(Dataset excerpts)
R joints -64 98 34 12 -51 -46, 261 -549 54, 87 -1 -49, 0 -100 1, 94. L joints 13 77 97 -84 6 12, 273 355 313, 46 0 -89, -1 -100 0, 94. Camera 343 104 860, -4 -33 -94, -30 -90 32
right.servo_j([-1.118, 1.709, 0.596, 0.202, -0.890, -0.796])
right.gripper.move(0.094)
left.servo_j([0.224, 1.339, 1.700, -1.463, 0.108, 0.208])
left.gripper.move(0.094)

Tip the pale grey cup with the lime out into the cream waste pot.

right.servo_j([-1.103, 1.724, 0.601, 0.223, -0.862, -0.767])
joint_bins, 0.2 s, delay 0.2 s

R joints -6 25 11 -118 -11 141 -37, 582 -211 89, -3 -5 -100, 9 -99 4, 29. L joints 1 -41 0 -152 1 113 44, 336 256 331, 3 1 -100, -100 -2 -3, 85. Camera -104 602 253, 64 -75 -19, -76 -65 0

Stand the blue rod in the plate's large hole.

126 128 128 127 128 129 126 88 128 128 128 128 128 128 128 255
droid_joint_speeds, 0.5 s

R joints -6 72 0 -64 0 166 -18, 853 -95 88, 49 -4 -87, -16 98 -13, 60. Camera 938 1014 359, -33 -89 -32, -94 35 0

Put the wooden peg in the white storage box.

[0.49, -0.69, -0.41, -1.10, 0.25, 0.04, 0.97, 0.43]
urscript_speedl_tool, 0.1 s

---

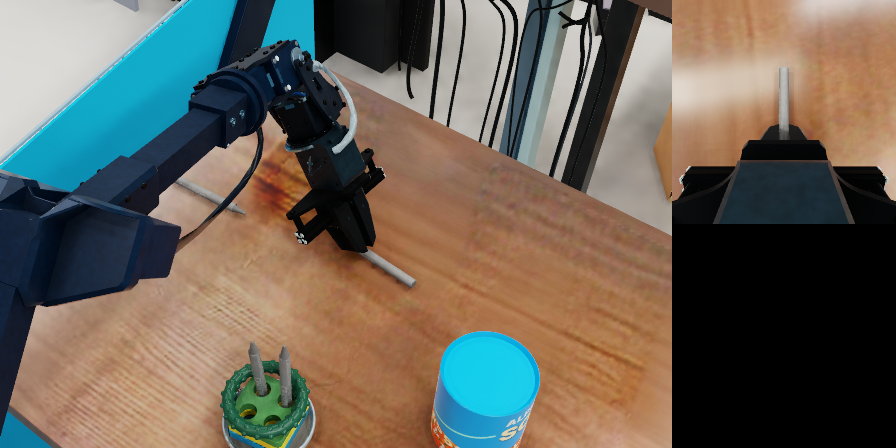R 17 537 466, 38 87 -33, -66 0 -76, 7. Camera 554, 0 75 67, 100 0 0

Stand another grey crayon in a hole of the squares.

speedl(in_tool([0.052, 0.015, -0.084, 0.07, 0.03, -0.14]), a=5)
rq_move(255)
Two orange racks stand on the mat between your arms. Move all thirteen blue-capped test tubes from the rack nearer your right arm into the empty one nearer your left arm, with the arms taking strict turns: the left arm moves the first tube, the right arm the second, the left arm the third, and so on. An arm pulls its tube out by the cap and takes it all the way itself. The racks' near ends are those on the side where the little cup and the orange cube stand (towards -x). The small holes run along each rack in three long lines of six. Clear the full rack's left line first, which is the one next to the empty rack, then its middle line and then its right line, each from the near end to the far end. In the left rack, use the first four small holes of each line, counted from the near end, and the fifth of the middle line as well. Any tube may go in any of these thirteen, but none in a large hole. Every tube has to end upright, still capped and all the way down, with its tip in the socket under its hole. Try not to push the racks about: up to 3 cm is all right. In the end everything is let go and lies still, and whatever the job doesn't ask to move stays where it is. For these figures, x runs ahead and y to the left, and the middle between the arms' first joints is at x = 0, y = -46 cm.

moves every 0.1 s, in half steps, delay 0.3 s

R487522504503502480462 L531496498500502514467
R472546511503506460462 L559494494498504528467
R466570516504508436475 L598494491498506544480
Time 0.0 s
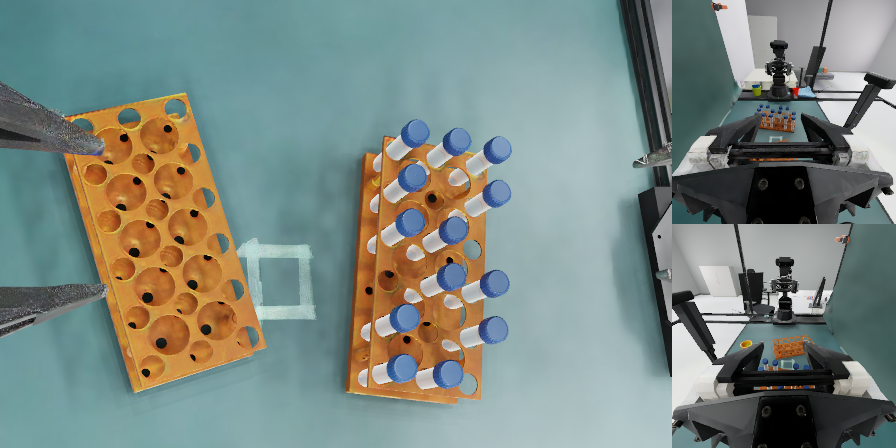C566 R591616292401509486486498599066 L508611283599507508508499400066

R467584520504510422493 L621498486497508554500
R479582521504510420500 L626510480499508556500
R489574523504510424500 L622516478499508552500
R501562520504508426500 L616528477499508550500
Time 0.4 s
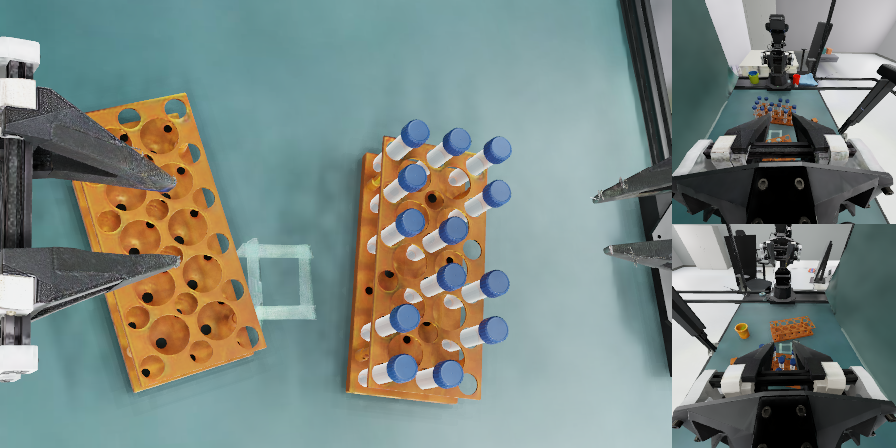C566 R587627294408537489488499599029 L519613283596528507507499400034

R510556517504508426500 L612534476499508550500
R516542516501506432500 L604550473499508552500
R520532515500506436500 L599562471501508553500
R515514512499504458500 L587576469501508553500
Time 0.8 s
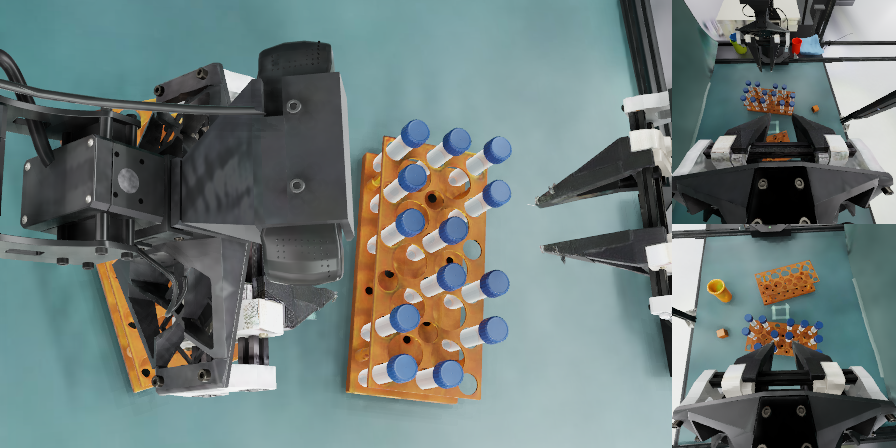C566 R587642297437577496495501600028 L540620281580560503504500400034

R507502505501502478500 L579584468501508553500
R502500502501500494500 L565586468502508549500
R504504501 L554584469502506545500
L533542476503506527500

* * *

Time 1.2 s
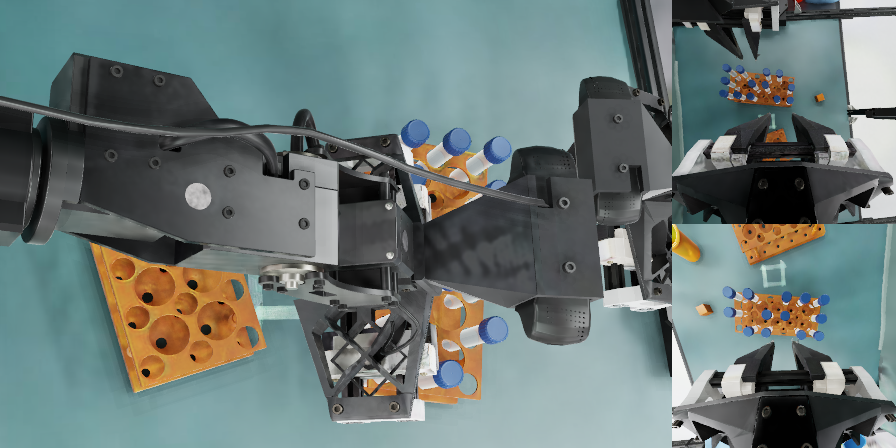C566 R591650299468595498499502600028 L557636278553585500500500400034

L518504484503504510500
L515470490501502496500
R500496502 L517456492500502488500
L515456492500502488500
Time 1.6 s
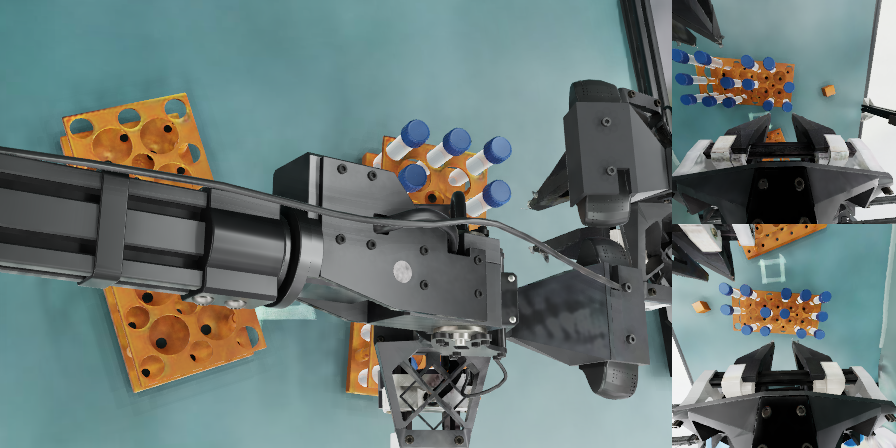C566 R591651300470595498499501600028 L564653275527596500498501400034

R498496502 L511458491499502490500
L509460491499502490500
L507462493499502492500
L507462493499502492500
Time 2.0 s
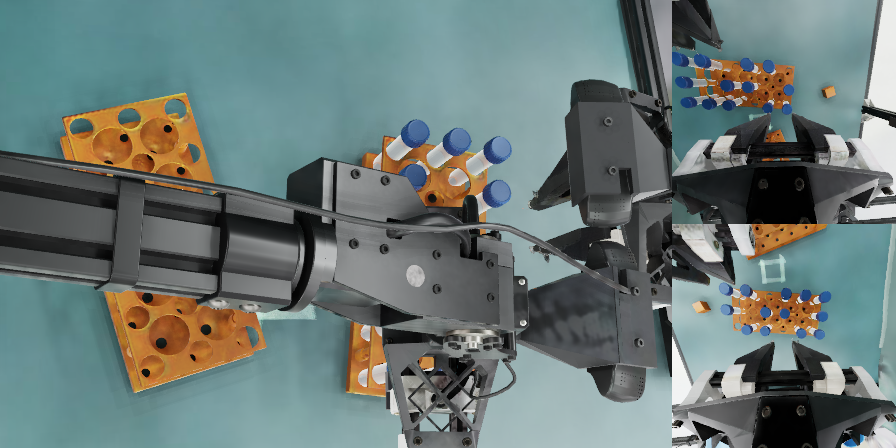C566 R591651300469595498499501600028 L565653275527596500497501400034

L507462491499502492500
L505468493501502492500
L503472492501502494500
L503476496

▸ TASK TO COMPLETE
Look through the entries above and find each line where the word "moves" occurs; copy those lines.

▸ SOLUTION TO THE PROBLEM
Two orange racks stand on the mat between your arms. Move all thirteen blue-capped test tubes from the rack nearer your right arm into the empty one nearer your left arm, with the arms taking strict turns: the left arm moves the first tube, the right arm the second, the left arm the third, and so on. An arm pulls its tube out by the cap and takes it all the way itself. The racks' near ends are those on the side where the little cup and the orange cube stand (towards -x). The small holes run along each rack in three long lines of six. Clear the full rack's left line first, which is the one next to the empty rack, then its middle line and then its right line, each from the near end to the far end. In the left rack, use the first four small holes of each line, counted from the near end, and the fifth of the middle line as well. Any tube may go in any of these thirteen, but none in a large hole. Every tube has to end upright, still capped and all the way down, with its tip in the socket under its hole. Try not to push the racks about: up to 3 cm is all right. In the end everything is let go and lies still, and whatever the job doesn't ask to move stays where it is. For these figures, x runs ahead and y to the left, and the middle between the arms' first joints is at x = 0, y = -46 cm.
moves every 0.1 s, in half steps, delay 0.3 s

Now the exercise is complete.